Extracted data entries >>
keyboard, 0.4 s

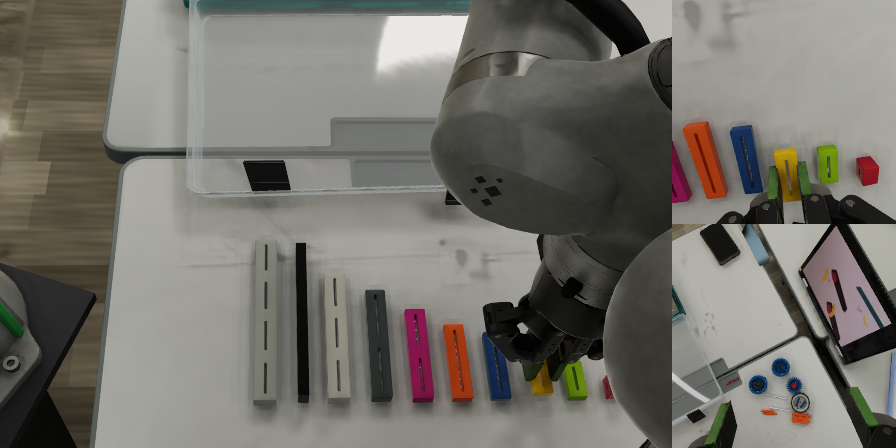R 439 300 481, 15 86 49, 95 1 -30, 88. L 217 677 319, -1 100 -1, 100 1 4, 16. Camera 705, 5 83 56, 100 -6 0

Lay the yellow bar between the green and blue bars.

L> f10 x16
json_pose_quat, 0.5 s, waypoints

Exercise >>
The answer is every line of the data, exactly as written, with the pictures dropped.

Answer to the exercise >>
keyboard, 0.4 s

R 439 300 481, 15 86 49, 95 1 -30, 88. L 217 677 319, -1 100 -1, 100 1 4, 16. Camera 705, 5 83 56, 100 -6 0

Lay the yellow bar between the green and blue bars.

L> f10 x16
json_pose_quat, 0.5 s, waypoints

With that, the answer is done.